Xu Weize, Yu Kai, Ye Jingjing, Li Haomin, Chen Jiajia, Yin Fei, Xu Jingfang, Zhu Jihua, Li Die, Shu Qiang
Department of Cardiac Surgery, The Children's Hospital, Zhejiang University School of Medicine, National Clinical Research Center for Child Health, 310057 Hangzhou, China.
Department of Ultrasound, The Children's Hospital, Zhejiang University School of Medicine, National Clinical Research Center for Child Health, 310057 Hangzhou, China.
Artif Intell Med. 2022 Apr;126:102257. doi: 10.1016/j.artmed.2022.102257. Epub 2022 Feb 19.
Congenital heart diseases (CHD) are the most common birth defects, and the early diagnosis of CHD is crucial for CHD therapy. However, there are relatively few studies on intelligent auscultation for pediatric CHD, due to the fact that effective cooperation of the patient is required for the acquisition of useable heart sounds by electronic stethoscopes, yet the quality of heart sounds in pediatric is poor compared to adults due to the factors such as crying and breath sounds. This paper presents a novel pediatric CHD intelligent auscultation method based on electronic stethoscope. Firstly, a pediatric CHD heart sound database with a total of 941 PCG signal is established.
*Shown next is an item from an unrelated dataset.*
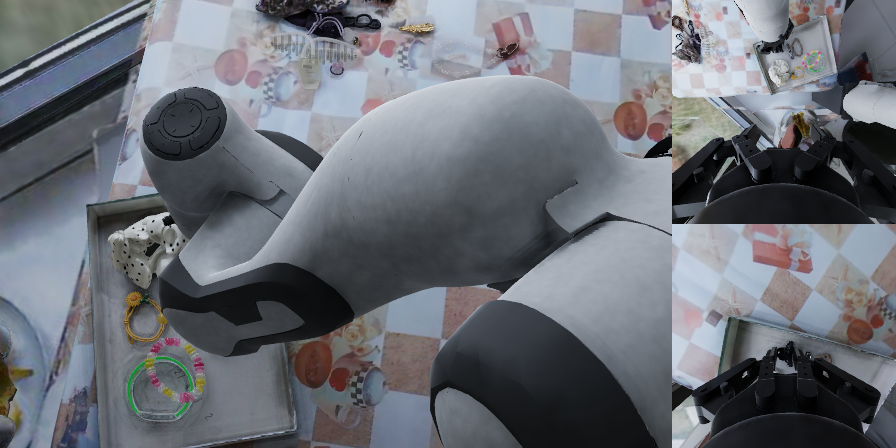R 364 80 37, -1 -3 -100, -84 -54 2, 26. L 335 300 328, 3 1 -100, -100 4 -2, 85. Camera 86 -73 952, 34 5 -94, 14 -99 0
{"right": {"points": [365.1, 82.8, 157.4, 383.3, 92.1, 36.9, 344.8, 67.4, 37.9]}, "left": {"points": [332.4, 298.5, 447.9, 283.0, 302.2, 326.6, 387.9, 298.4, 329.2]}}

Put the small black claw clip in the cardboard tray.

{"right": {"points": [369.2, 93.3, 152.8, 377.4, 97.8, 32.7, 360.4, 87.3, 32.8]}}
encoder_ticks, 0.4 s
Then a segment-based heart sound segmentation algorithm is proposed, which is based on PCG segment to achieve the segmentation of cardiac cycles, and therefore can reduce the influence of local noise to the global. Finally, the accurate classification of CHD is achieved using a majority voting classifier with Random Forest and Adaboost classifier based on 84 features containing time domain and frequency domain. Experimental results show that the performance of the proposed method is competitive, and the accuracy, sensitivity, specificity and f1-score of classification for CHD are 0.953, 0.946, 0.961 and 0.953 respectively.
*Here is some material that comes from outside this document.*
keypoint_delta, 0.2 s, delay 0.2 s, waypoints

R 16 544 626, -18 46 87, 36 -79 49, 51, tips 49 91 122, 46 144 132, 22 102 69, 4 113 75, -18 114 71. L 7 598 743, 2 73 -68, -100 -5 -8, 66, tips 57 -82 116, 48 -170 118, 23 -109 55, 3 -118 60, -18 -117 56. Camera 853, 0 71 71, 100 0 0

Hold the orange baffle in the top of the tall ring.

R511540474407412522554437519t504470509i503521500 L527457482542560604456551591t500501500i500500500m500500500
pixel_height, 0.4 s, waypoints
先天性心脏病(CHD)是最常见的出生缺陷,CHD的早期诊断对其治疗至关重要。然而,针对小儿CHD的智能听诊研究相对较少,因为电子听诊器获取可用心音需要患者的有效配合,而由于哭闹和呼吸音等因素,小儿的心音质量与成人相比很差。本文提出了一种基于电子听诊器的新型小儿CHD智能听诊方法。首先,建立了一个包含941个心音图(PCG)信号的小儿CHD心音数据库。然后提出了一种基于段的心音分割算法,该算法基于PCG段实现心动周期的分割,从而可以减少局部噪声对全局的影响。最后,基于包含时域和频域的84个特征,使用随机森林和Adaboost分类器的多数投票分类器实现CHD的准确分类。实验结果表明,该方法的性能具有竞争力,CHD分类的准确率、灵敏度、特异性和F1分数分别为0.953、0.946、0.961和0.953。